Even today, roads and highways are getting a larger portion of government funding, making it difficult for transit agencies to give riders what they need: frequent bus transfers and convenient rail lines.
"It has to work into your lifestyle," said Virginia Miller, spokeswoman for the American Public Transportation Association. "If a bus only comes once an hour, it may not be convenient enough."
A New Hope?
But it takes money to add trains and increase bus frequency. In Sacramento, what we're getting instead is mixed messages.
Gov. Arnold Schwarzenegger last year signed off on A.B. 32, the most aggressive piece of "green" legislation aimed to cap greenhouse gases over the next two decades. A portion of that includes getting more people into transit and hybrids.
Yet, the state has continued to cut transportation funding, particularly public transit. Over the last six years, Legislatures have taken billions of dollars away from transportation to fund education, health care and other general budget needs.
Meanwhile, transit agencies have been limping on lean budgets, attempting to build its ridership with hopes for more frequent trains and better bus connections. Even massive, statewide projects have taken hits. The California High Speed Rail Authority has spent millions of dollars planning for a high-speed rail line from San Francisco to Los Angeles, but the plans have lagged along as funding has been on and off again.
More recently, the governor signed off on a budget that included cutting $1.3 billion from public transportation. The state also raided an account restricted for public transportation, prompting a lawsuit on behalf of the California Transit Association.
Public transit advocates are bracing themselves for more cuts next year, as the state faces a $10 billion budget deficit. But transportation faces an even bigger shortfall: $200 billion over the next decade.
The transportation crisis is so severe that voters are stepping in to cover the cost. California voters stepped in and last years passed a $20 billion bond for transportation. That is only one-tenth of the funding needed to fix our problems over the next decade.
Santa Clara County in 2000 passed Measure A, a half-cent sales tax for transportation, part of which is footing the largest portion of the bill to bring BART to Silicon Valley. We're still waiting for the rest of the funds from the state and federal government."There's too many projects chasing too few dollars," said Kurt Evans, government affairs manager with the Valley Transportation Authority, which operates Santa Clara County's light rail. "It's not as clear-cut as it was in the '80s; Now, you are cobbling together not one or two funding sources but eight, nine or 10 funding sources."It's going to take creative funding to get transit fully on track.

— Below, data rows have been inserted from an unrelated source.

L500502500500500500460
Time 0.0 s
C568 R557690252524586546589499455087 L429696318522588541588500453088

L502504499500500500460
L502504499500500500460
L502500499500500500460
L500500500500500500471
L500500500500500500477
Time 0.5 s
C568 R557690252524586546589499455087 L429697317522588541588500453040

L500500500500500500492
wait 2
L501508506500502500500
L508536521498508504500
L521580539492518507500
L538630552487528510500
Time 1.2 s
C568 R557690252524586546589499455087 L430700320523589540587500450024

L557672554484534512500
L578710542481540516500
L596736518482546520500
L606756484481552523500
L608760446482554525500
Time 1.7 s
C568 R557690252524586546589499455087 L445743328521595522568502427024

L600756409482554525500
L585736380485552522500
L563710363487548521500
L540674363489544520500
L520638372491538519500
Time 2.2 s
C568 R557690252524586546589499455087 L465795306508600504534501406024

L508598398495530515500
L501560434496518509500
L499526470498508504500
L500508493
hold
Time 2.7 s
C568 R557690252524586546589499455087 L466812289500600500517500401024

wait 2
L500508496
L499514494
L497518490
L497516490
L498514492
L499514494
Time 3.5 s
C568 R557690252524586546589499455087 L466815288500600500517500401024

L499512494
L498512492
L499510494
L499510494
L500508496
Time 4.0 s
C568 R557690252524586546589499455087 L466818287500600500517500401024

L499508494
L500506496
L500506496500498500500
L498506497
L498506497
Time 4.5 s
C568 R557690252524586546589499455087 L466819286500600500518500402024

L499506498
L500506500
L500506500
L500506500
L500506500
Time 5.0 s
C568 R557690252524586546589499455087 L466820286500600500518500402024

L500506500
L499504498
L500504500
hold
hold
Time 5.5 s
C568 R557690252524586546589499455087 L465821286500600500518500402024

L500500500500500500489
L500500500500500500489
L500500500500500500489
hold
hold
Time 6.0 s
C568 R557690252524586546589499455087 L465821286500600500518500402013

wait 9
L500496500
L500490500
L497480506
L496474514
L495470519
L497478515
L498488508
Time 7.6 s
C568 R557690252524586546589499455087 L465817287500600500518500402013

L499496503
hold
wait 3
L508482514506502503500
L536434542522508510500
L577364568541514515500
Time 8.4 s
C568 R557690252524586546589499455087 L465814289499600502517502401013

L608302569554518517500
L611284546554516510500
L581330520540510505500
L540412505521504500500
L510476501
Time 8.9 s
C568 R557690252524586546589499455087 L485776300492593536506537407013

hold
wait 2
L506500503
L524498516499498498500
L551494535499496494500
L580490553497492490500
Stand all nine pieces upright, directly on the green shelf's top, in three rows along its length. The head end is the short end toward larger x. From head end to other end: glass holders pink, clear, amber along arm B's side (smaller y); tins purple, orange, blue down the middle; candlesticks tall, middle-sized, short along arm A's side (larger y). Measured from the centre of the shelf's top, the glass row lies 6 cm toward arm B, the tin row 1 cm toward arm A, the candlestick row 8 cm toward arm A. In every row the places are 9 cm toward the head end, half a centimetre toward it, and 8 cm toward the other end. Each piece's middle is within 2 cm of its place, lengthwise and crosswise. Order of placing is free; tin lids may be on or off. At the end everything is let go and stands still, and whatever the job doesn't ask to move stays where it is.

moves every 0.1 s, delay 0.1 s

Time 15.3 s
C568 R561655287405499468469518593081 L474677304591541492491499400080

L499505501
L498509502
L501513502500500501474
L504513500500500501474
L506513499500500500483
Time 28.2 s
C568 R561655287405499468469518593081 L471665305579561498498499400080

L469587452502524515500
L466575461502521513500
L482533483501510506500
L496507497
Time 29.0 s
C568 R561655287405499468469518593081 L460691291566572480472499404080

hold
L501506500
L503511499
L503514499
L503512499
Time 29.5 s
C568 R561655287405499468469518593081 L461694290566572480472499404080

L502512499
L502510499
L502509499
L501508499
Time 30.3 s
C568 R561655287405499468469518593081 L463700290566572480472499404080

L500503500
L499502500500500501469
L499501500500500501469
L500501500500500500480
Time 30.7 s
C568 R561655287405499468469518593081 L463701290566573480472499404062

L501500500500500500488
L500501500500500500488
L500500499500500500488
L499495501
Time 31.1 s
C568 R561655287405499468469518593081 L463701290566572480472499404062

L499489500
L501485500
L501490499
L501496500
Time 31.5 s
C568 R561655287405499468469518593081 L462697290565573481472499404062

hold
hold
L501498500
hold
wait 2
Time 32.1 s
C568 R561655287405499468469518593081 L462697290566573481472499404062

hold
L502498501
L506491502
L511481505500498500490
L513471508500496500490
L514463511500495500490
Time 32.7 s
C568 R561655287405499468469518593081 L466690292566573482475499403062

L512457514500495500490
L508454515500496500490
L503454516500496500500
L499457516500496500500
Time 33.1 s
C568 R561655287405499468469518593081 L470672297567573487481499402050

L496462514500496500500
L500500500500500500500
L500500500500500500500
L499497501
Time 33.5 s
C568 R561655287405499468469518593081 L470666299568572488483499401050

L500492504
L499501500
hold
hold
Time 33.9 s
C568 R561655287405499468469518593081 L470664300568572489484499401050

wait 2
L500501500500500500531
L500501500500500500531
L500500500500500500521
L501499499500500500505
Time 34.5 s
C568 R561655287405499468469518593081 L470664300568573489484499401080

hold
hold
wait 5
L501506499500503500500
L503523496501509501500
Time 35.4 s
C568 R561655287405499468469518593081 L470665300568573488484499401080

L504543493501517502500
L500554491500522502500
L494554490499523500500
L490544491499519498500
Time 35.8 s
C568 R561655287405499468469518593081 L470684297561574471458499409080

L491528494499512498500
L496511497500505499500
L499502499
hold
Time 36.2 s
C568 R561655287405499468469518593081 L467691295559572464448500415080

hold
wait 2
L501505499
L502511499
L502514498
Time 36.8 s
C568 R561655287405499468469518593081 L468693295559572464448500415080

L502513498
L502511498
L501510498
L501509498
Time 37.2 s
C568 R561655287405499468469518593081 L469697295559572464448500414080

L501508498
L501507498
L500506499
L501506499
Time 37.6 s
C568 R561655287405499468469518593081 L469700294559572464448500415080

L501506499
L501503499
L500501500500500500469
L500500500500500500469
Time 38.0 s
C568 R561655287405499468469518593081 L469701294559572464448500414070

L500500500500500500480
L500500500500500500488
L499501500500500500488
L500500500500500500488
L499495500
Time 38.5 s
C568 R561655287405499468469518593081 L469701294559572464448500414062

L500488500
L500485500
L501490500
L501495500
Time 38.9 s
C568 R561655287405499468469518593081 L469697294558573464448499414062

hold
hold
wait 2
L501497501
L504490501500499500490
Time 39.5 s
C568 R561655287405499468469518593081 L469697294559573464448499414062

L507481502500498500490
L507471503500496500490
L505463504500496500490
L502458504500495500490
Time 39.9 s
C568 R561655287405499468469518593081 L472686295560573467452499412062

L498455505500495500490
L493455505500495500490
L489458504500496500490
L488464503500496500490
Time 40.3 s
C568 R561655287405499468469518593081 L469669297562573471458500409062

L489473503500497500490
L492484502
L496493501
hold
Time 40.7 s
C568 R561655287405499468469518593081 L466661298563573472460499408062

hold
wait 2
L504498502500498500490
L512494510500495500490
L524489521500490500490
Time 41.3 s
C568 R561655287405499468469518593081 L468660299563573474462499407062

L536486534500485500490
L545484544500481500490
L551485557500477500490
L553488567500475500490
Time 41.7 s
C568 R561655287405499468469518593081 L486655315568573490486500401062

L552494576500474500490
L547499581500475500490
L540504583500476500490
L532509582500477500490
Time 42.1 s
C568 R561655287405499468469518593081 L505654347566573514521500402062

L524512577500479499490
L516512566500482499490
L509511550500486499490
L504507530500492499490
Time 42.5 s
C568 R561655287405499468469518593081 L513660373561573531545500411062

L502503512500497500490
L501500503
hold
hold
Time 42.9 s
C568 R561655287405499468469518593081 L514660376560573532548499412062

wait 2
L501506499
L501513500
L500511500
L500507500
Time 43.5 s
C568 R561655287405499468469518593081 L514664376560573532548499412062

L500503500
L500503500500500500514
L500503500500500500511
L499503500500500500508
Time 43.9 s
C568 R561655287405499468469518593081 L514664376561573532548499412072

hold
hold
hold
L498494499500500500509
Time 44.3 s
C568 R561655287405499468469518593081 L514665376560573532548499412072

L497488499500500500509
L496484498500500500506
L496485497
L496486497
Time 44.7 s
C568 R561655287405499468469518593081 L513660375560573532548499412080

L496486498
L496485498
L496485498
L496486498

Ironically, as more people are encouraged with carpool incentives to buy hybrids and other fuel-efficient cars, that means less gas tax coming in to fund transportation needs.
California has outpaced every other state in hybrid purchases. Here, hybrid drivers get access to the carpool lane. Now, transportation planners are working public-private partnerships into projects, and considering congestion pricing, where the price of driving would increase as congestion peaked.
"There has always been more money available for roadway than transit partly because there are more who use roads in the state than those who use transit," said Laura Stuchinsky, transportation director and land use with the Silicon Valley Leadership Group. "You can only get so much blood out of a turnip."
Still, some transportation experts believe there is a revival of transit happening, with communities looking for other ways to get around. In major cities that were only designed for cars, including Houston, Phoenix and Salt Lake City, drivers are now clamoring for public transportation. In 2004, Denver passed a $4.7 billion initiative to get better public transit and voters in Salt Lake City last year decided to tax themselves $2 billion to create a commuter rail that runs between the urban and suburban areas "It's like 'back to the future,'" said Miller sai d. "Before the car was dominant, people got around on public transportation on trolley and street cars."